“If you want a vision of the future, imagine a boot stamping on a human face — forever.”
— George Orwell
ALONG WITH millions of others around the world, Pakistanis took to the streets earlier this month to protest yet another episode of Israeli terror in occupied Palestine. The pressure exerted by those who came out onto the streets, as well as the brave resistance of Palestinians themselves, forced at least a temporary ‘ceasefire’. The daily indignity of occupation continues, but the coming together of conscious peoples beyond caste and creed in support of Palestine offers hope that the dystopic image of the future encapsulated in the above quote by George Orwell may yet be averted.
But hope will remain fleeting if the same peoples with a conscience that speak up for the Palestinian people ignore the mini-Palestines reeling from dispossession and repression in their own countries. Consider, for a moment, what has been happening in Pakistan while the world was watching the pounding of Gaza.
Violent evictions: Many commentators have documented the demolition of homes in Karachi’s Gujjar Nullah area and the juggernaut of Malik Riaz’s Bahria Town on the Karachi-Hyderabad Super Highway. These cases have garnered attention in large part because katchi abadi and village residents are resisting state diktat and the country’s biggest real estate mogul.
Most violent evictions go unreported.
But most violent evictions go unreported, especially where land is acquired for gated housing schemes. Fear of reprisal compels those without political influence to part with their land for nominal compensation. Meanwhile, decades of incremental progress including legislation for katchi abadis’ regularisation is being rolled back because giving proprietary rights to working class families is now seen as a ‘waste’ of potentially profitable real estate.
Violent evictions are not the fate of residential settlements alone. Every day one comes across video clips on social media of street vendors being violently deprived of their livelihood. Given the huge proportion of the Pakistani labour force engaged in self-employment for subsistence, such evictions are tantamount to economic strangulation.
The dynamics of violent evictions in our urban centres are tied to the brutalisation of ‘remote’ ethnic peripheries. A combination of demographic pressures, mechanisation and state-led dispossession (including war) in the peripheries forces millions into cities where they experience yet more brutalisation.
Repression of dissent: Of the many jarring images during the bombing of Gaza, the destruction of the building housing the offices of *AP* and other international media outlets garnered special attention. Subsequently, AP fired a Jewish reporter for pro-Palestinian activism while at university. More generally, Big Tech firms like Facebook reportedly altered standardised algorithms to minimise circulation of pro-Palestinian content on social media platforms.
Read: Bahria Town & others: Greed unbound
To those Pakistanis who have challenged the muzzling of dissent, and suppression of those who represent the Palestinian cause, I ask: what about ongoing attempts to extinguish voices of resistance in Pakistan? Our mainstream media is hollowed out, critical voices victimised in thuggish ways. Journalists who dare to speak truth to power are subjected to character assassinations, accused of faking attacks so as to get a fast ticket to asylum abroad.

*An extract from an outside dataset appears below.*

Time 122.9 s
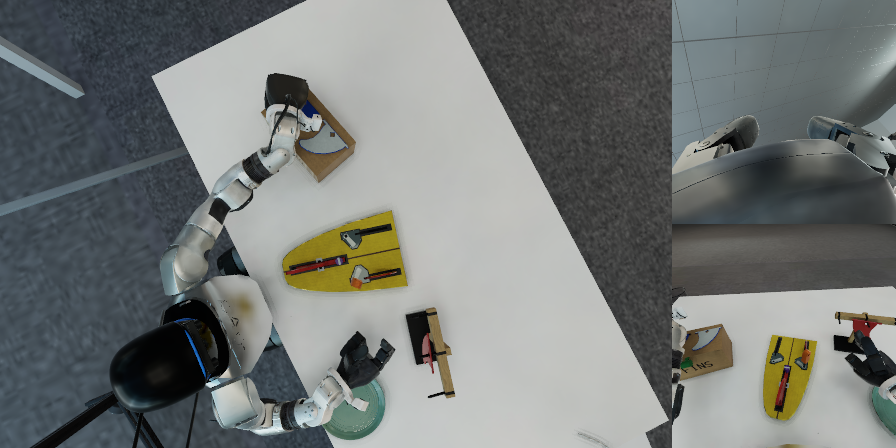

What is happening today is the culmination of decades of attacks on intellectual and journalistic freedom. We experienced 11 years of Zia’s dictatorship, and post-1988 even ‘democratic’ governments have been unwilling to prevent the establishment from coercing those who dare speak truth to power.
In sum, ours is a regime of dispossession and repression that is certainly not reducible to the settler-colonial project in Palestine, but cannot be divorced from a larger global political economy story of rapacious profiteering and political authoritarianism. Mini Palestines dot the globe, the motto of evict and extinguish uniting propertied classes and ruling establishments everywhere.
Meanwhile oppressed peoples are indoctrinated with ideologies to keep them conveniently at loggerheads with one another; take, for example, the recent reigniting of sectarian hatred in Gilgit-Baltistan. On the other hand, those not living in war-torn peripheries, or villages and katchi abadis subject to violent evictions are bought over by tycoons like Malik Riaz who offer dream worlds of material comfort and unending entertainment.
When it comes to Palestine, many choose to put their lot in with the dispossessed and brutalised, thereby buttressing the ranks of dissenters. In principle, we should make the same choice in our own country as well, rebuffing the instant gratification symbolised by Bahria Town and the badges of loyalty conferred by the establishment for toeing the line. Don’t doubt for a second that Orwell’s premonition, if not averted, will apply to all of us.
The writer teaches at Quaid-i-Azam University, Islamabad.